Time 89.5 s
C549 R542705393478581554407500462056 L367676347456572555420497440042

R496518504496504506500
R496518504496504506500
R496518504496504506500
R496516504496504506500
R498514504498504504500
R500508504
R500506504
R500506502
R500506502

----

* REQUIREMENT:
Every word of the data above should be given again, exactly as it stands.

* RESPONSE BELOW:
Time 89.5 s
C549 R542705393478581554407500462056 L367676347456572555420497440042

R496518504496504506500
R496518504496504506500
R496518504496504506500
R496516504496504506500
R498514504498504504500
R500508504
R500506504
R500506502
R500506502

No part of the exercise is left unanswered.